4. Exemption from Liability as Public Utilities
The scope of the provisions on exemption in China's General Principles of Civil Law is very narrow, and only Article 107 provides an exemption for force majeure(note7). In other intellectual property rights laws, there are provisions on exemption for those who do not know and should not reasonably be charged with knowing of the unlawful sale of patented products(note8). The provisions for exemption from legal liability may form the basis of the defendant's defense, or the basis for exemption. If the grounds on which such defense rests are validated, the party does not bear, or fully bear civil liability. The basis of the defense, therefore, is referred to as the basis or condition for exemption. Under what circumstances should exemption be applied to ISPs? Many scholars assert that, since law provides that telecommunication services which only provide telephone connections have no right to interfere with the content of subscribers' communications; thus, they accordingly bear no liability for their subscribers' infringements in the content of their communications. Likewise, ISPs solely providing Internet service should also be exempted from liability for the content transmitted on their lines even, if such are infringing. It is not suitable for them to bear too great a degree of liability, since they have no right to filter, compile, examine, or oversee contents of the communications users exchange on the Internet(note9).
IV. ISPs' Copyright Liability
The legal liability of ISPs, as discussed in this article, refers to the liability that ISPs should bear when an act of infringement of other person's copyrights occurs in Internet data transmissions. When the legal liability of ISPs is discussed, what is initially analyzed is the problem of whether an ISP should be regarded as a traditional telecommunications public utility providing lines, or as a media publisher providing content. The difference between the scopes of such business and the respective natures thereof will give rise to a series of issues, such as whether certain ISPs have the capacity for, and obligation to screen or filter the contents of the Web, i.e., whether they can or should delete infringing content when aware of it, and whether they should bear joint liability with the Internet user publishing, copying or disseminating infringing content.

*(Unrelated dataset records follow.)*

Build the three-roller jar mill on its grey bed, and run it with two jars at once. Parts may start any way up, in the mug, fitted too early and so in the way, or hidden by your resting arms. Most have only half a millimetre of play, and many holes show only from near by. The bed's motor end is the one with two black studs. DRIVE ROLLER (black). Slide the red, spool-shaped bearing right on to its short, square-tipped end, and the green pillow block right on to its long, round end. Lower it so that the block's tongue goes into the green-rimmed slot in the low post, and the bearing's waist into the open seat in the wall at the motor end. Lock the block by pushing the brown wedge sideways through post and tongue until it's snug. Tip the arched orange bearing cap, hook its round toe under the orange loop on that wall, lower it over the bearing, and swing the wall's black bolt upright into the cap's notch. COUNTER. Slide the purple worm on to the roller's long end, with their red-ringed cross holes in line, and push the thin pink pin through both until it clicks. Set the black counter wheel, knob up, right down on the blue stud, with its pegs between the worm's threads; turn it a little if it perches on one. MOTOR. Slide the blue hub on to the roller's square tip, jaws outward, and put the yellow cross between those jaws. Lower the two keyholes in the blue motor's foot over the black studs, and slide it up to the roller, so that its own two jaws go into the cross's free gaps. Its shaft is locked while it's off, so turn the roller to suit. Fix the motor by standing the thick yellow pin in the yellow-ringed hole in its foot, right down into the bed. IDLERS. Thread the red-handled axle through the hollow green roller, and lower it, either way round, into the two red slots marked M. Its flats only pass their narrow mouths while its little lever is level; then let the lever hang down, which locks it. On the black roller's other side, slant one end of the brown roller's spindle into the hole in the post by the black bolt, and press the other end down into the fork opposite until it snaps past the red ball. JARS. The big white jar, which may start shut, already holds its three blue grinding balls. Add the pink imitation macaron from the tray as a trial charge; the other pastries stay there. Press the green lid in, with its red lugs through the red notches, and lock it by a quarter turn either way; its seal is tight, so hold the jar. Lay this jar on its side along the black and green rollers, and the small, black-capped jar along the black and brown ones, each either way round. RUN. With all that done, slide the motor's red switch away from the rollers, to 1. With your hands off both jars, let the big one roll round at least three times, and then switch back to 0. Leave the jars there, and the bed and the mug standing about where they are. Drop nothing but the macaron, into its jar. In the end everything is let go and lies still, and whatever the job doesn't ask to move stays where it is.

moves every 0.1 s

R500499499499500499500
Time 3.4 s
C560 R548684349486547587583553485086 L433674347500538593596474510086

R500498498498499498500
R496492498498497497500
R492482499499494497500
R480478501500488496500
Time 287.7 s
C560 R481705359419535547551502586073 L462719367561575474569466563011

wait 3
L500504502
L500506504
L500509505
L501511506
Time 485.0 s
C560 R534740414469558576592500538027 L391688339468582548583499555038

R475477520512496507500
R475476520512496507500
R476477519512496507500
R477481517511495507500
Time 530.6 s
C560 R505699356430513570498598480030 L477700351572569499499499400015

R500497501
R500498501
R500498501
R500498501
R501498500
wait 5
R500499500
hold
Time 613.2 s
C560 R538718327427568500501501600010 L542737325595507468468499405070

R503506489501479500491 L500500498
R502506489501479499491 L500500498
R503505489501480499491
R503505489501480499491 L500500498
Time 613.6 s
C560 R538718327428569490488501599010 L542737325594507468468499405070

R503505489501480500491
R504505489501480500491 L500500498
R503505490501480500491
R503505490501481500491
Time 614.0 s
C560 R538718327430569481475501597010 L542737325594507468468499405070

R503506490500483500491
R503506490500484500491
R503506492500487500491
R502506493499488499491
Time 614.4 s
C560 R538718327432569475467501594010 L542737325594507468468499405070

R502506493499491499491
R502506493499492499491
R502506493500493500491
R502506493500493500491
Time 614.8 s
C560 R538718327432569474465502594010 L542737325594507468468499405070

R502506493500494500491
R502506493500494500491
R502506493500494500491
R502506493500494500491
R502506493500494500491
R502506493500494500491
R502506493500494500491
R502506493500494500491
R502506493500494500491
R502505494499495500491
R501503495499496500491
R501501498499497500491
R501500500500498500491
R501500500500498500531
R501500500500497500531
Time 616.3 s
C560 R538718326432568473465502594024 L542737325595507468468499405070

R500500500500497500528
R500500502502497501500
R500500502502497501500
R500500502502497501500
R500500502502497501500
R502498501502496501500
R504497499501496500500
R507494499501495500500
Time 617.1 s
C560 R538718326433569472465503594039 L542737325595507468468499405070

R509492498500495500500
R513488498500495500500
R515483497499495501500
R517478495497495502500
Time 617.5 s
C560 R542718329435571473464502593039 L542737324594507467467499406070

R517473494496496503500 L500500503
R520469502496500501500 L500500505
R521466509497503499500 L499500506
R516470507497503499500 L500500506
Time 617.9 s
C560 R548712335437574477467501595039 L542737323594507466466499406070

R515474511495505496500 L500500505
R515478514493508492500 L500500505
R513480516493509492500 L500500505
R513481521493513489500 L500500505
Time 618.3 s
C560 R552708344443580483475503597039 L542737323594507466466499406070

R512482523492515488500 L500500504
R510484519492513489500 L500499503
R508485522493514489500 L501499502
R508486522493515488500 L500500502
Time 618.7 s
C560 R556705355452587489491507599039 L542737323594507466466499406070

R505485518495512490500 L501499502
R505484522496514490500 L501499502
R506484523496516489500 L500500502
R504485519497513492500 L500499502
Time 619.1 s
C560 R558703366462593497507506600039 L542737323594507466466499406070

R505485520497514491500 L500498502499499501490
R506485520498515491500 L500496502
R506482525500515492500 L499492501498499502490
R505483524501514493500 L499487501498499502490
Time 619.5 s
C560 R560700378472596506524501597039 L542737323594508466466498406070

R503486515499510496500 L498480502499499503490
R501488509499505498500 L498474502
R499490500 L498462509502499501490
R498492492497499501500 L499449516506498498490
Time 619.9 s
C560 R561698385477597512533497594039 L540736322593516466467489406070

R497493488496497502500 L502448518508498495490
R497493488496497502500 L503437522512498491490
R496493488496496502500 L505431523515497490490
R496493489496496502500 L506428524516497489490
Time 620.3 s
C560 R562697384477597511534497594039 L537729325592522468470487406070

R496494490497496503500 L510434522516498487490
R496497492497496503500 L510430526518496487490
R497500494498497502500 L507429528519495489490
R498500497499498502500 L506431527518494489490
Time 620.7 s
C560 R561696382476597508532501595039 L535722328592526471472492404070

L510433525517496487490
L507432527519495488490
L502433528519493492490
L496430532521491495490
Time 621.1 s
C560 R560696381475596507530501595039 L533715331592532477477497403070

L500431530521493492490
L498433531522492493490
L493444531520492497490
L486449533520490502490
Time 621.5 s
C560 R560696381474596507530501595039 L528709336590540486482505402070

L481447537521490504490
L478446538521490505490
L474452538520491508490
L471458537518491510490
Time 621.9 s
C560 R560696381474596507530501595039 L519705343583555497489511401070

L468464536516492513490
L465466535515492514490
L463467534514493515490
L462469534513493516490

In judicial practice in some countries and regions, for example in the U.S. and Taiwan, ISPs are usually joined as defendants. Judging from the considerations cited abroad, there are three reasons for making the ISP a co-defendant. First, when injurious acts occur on the Internet, more often than not the aggrieved party is unable to locate or identify the persons guilty of the infringement (who are usually Internet users); an ISP, however, has a fixed place of an ISP, however, has a fixed place of business, and trade symbols, so it is easy for the plaintiff to identify. Secondly, an ISP usually has abundant financial resources, and the aggrieved party believes that his injury will be more readily compensated if the ISP is joined as a defendant. Third, traditional law regimes provide that content media may bear liability for infringing content. Furthermore, because of the reach and potential reverberations of a Web-disseminated infringement, and because the public's feelings are becoming increasingly aroused as a consequence of the ubiquity of such factors on the Web as, for example, obscenity and eroticism, fraud, false advertising and invasions of privacy, the public clamor for the imposition of legal liability is reaching fever pitch. The question comes down to one of how to weigh advantages and disadvantages, and respectively, how to develop and overcome them; how to prevent unguided drift, escalation of risks, encumbering business operations with unreasonable difficulties and obstruction of Internet development and data dissemination. These are the important issues that should be considered and imported into any analysis of the methodology for standardizing norms for ISP conduct and investigating and apportioning legal liability when infringement of people's legitimate rights and interests occurs.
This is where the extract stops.